Expected number of cards drawn to get 4 consecutive spades Here's a question from my probability textbook:

A person draws cards one by one from a pack and replaces them till he has drawn four consecutive spades. How many cards may he expect to draw?

I ended up solving the equation$$e = {3\over4}(e + 1) + {3\over{4^2}}(e + 2) + {3\over{4^3}}(e + 3) + {1\over{4^4}}4,$$getting $e = 82$.
However, the answer in the back of my book is $340$. And the answer following the equations given here:
The expected number of draws until four successive cards of the same suit appear


*

*$\mu_{3}=1+\frac{3}{4}\mu_{1}$

*$\mu_{2}=1+\frac{3}{4}\mu_{1}+\frac{1}{4}\mu_{3}$

*$\mu_{1}=1+\frac{3}{4}\mu_{1}+\frac{1}{4}\mu_{2}$

*$\mu_{0}=1+\mu_{1}$

Gets us the answer $\mu_0 = 85$ according to Wolfram Alpha: https://www.wolframalpha.com/input/?i=d+%3D+1+%2B+%283%2F4%29b%2C+c+%3D+1+%2B+%283%2F4%29b+%2B+%281%2F4%29d%2C+b+%3D+1+%2B+%283%2F4%29b+%2B+%281%2F4%29c%2C+a+%3D+1+%2B+b
So there's three possible answers of $82$, $340$, $85$. Which one is correct?
EDIT: I see the error of my ways, my equation is missing a term. It should be$$e = {3\over4}(e + 1) + {3\over{4^2}}(e + 2) + {3\over{4^3}}(e + 3) + {3\over{4^4}}(e + 4) + {1\over{4^4}}4,$$getting $e = 340$ as desired.
 A: Your equation is missing a term for the case where you begin by drawing $3$ spades followed by a non-spade. If you change the equation to
$$
   e = {3\over4}(e + 1) + {3\over{4^2}}(e + 2) + {3\over{4^3}}(e + 3) + \frac3{4^4} (e+4) + {1\over{4^4}}4,
$$
then you get the correct solution $e=340$.

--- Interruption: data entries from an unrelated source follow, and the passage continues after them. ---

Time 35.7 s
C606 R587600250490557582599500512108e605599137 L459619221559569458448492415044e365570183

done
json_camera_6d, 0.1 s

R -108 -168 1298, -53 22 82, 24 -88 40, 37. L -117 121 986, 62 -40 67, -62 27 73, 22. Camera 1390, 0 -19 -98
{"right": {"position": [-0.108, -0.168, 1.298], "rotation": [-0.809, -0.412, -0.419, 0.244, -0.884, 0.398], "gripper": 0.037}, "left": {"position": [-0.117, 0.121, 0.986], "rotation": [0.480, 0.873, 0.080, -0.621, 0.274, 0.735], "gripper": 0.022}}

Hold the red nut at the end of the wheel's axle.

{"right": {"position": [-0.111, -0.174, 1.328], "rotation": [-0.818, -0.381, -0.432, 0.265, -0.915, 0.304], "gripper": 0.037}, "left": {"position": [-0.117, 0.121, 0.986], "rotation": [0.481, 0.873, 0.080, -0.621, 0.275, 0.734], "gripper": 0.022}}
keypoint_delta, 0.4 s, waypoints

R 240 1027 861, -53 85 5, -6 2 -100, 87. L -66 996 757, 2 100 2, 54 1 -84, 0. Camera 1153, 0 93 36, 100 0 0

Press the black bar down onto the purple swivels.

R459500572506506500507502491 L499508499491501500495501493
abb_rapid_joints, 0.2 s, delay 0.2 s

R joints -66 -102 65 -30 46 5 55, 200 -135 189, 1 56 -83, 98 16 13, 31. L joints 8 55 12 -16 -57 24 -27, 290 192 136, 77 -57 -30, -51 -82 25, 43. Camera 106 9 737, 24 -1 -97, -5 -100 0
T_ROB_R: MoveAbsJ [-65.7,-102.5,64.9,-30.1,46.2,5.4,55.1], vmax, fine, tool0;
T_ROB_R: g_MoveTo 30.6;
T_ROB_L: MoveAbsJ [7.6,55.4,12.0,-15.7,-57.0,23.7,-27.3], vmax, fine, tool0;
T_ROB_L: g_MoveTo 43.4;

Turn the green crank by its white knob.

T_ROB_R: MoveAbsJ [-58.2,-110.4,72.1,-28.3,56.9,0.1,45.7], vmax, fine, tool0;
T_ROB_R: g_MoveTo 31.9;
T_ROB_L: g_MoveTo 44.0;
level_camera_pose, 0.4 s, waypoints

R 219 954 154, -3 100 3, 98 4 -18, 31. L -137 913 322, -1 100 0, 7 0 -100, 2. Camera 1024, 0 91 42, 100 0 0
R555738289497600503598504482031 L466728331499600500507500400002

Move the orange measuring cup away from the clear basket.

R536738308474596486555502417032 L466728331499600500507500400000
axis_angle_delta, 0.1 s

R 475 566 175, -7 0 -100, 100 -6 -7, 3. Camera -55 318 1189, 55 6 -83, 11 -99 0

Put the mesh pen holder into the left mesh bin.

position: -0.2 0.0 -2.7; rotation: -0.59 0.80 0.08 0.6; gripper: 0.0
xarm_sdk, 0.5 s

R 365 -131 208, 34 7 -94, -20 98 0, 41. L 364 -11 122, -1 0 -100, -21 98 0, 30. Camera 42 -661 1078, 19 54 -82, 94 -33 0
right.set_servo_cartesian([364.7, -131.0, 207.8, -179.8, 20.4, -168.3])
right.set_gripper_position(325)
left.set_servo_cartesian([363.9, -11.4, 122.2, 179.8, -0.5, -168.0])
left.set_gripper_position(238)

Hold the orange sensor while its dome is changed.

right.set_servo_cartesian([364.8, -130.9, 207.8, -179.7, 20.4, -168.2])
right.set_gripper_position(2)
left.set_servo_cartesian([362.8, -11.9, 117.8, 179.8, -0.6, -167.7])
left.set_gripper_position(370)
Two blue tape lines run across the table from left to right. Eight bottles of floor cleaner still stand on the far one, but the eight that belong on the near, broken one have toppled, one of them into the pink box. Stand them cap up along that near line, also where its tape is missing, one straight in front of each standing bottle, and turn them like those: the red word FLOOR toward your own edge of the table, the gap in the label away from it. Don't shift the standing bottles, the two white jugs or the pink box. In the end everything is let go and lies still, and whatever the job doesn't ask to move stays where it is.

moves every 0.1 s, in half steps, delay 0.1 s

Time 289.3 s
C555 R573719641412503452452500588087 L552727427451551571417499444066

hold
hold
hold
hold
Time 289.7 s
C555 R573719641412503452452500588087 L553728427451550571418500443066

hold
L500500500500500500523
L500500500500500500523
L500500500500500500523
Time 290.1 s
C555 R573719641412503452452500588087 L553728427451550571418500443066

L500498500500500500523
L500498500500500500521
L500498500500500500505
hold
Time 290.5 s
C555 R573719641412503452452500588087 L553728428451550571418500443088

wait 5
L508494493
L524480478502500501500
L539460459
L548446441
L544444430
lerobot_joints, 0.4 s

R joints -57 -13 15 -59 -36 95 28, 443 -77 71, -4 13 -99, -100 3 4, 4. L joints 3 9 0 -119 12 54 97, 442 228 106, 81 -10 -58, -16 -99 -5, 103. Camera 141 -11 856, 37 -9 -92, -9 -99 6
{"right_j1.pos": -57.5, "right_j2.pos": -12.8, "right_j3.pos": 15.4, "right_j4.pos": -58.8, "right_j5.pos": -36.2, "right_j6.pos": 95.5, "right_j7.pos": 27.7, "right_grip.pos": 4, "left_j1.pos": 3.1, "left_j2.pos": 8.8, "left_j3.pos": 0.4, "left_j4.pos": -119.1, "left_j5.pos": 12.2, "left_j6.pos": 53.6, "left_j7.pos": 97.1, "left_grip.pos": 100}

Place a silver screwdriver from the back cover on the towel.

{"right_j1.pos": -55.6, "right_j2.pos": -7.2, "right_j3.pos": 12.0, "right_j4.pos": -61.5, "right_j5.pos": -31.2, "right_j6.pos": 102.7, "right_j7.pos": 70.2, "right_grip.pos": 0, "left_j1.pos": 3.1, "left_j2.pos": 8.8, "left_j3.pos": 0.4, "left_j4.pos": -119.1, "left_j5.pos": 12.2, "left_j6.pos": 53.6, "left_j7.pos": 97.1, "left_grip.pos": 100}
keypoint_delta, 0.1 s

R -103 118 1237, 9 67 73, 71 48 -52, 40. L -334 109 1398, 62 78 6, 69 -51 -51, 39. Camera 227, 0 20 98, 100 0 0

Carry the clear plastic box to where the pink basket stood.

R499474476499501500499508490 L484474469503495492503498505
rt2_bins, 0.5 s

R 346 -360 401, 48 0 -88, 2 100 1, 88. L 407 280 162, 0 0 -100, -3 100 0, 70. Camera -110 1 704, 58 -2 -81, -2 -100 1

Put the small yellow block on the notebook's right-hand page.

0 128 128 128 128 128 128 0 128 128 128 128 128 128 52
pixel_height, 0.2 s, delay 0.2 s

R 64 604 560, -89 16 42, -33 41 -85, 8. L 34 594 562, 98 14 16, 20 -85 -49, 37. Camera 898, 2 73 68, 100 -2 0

The logic here, for future readers, is that we split into $5$ cases for what the first draws from the deck are. If $\textsf S$ stands for "spade" and $\textsf N$ stands for "non-spade", then:

*

*With probability $\frac34$ we draw $\textsf N$ and we're back where we started with $1$ extra card drawn (in expectation, $e+1$ total).

*With probability $\frac14 \cdot \frac34$ we draw $\textsf {SN}$ and we're back where we started with $2$ extra cards drawn (in expectation, $e+2$ total).

*With probability $\frac14 \cdot \frac14 \cdot \frac34$ we draw $\textsf{SSN}$ and we're back where we started with $3$ extra cards drawn (in expectation, $e+3$ total).

*With probability $\frac14 \cdot \frac14 \cdot \frac14 \cdot \frac34$ we draw $\textsf{SSSN}$ and we're back where we started with $4$ extra cards drawn (in expectation, $e+4$ total).

*With probability $\frac14 \cdot \frac14 \cdot \frac14 \cdot \frac14$ we draw $\textsf{SSSS}$ and then, after $4$ draws, we're done.

We combine these with the law of total expectation to get the equation above.